A Couple of Hard Truths on Estimates

I’ll be the first to say it — despite pouring thousands of hours into this project, some (many!) card prices totally evade me. Recently a Wayne Gretzky rookie card sold for $3.75 million. My model pegged it at $175,000. So, I missed by a margin of 20:1. Ouch!

So, a moment of self reflection is merited:

First off, this is an evolving project. I am three months in on data collection (using my new methodology…). So, I can cast about for some excuses there: lots of cards just don’t have enough price points.

Still, a margin of 20:1 is pretty brutal, even with serious data limitations. So what else is going on?

Well, secondly, I gotta say there is a major challenge in estimating card prices because there are, seemingly, to be two distinct “data generating processes” going on — with a very ill-defined line cutting off cards from being in one set versus the other.

Very loosely speaking, there are some cards that have everything going from them: for the vintage cards, you might think of the uber high grade cards (from PSA and Beckett) of the top players in any given sport — like Gretzky or Howe, Michael Jordan, Mickey Mantel, Jerry Rice or Joe Montana, etc. It is my belief that these cards obey Exponential laws… tiny upticks in a card’s rarity blows-up the value like crazy. It feels as if every “big dollar” collector wants these cards and will spend what it takes to get them. A PSA 10 isn’t just worth 10% or 50% more than a PSA 9. It might be worth 1000% more.

Then there are the cards of players who are extraordinary but fall just short of being superheroes. Let’s get real… these guys and girls are amazing… they represent the top 0.001% of sports talent in the world — but… they aren’t quite in the top 0.0000001%. And, because of that, their cards go up incrementally in value. A linear relationship might exist between their rookie card as a PSA 9 vs. PSA 10 — maybe one is worth $100 and the other $150. More, but not crazily so. Perhaps the RPA of a 20 goal scorer in hockey might be worth 50% more than a 30 goal scorer — which, of course, feels right… a player that producers 50% more should be represented by a card worth 50% more. (And, yet, this relation falls apart when we are talking about 50 goal scorers.
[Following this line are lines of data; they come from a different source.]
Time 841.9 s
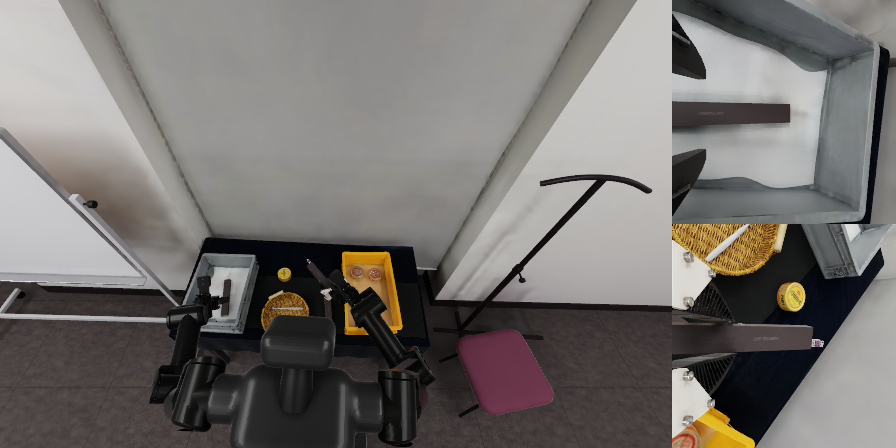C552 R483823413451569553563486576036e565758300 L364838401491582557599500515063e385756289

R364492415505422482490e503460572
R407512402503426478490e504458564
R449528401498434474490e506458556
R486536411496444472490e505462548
Their value might be 500% that of the 30 goal scorer.)

What’s to be Done?

So… the problem having been stated… and a plausible theory explaining the puzzle having been presented… what can be done?
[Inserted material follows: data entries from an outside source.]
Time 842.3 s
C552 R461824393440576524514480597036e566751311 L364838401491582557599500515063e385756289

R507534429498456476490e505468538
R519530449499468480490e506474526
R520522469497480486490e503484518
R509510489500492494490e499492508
Well, first-off, anyone doing data science for purposes of prediction is going to have to make trade-offs between doing data-driven results vs. parametric modeling.

Letting data drive your model can be great, especially because the estimates you produce are gonna be accurate — they are, after all, pretty much just an averaging of the prices that you observed for that particular card… BUT this method is only gonna let you predict for what you’ve already got. Obviously, that sorta sucks — if two cards are highly similar, why not use data from one to inform prediction of the other?
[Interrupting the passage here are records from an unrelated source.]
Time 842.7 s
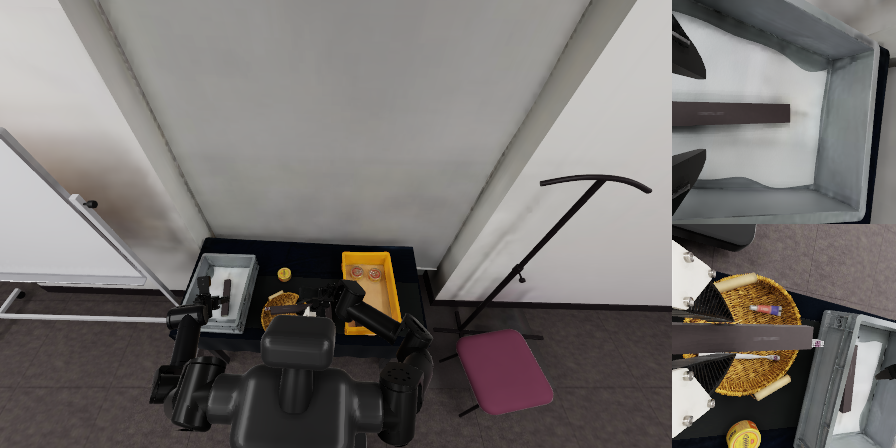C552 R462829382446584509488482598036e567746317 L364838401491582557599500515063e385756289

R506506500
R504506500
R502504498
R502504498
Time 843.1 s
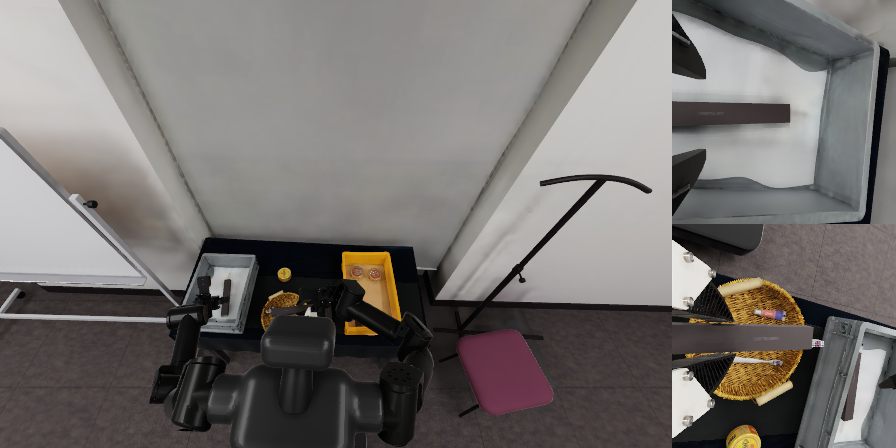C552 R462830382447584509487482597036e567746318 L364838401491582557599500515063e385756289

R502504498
Letting theory drive your model can be great, especially because it lets you predict the value of cards that you do not have data for, but only if your theory (or theories) are… in reality… the primary one’s that drive results. Moreover, if you need multiple theories to explain what is going on with some subsets of cards, but not others, then your scope conditions need to be well-defined (which is one of the major challenges here)

So, in my case, I may have to sacrifice range for accuracy — to focus more on what I do have rather than extrapolation. As a theoretical sort of guy, this isn’t wholly satisfying, but the game’s not over…

IF I can think through how to parameterize my model to accurately divide cards into the exponential vs linear data generating process… THEN I am the playoff team that was down 3 games to 1, but who has suddenly tied the series back up.

Some of this I have already done. Some I am working on. Some is still yet to be realized. But, overall, I feel pretty good that’s where we’re headed.

In future posts, I’ll get into some of the gritty details of what’s driving my current models and how I intend to evolve them.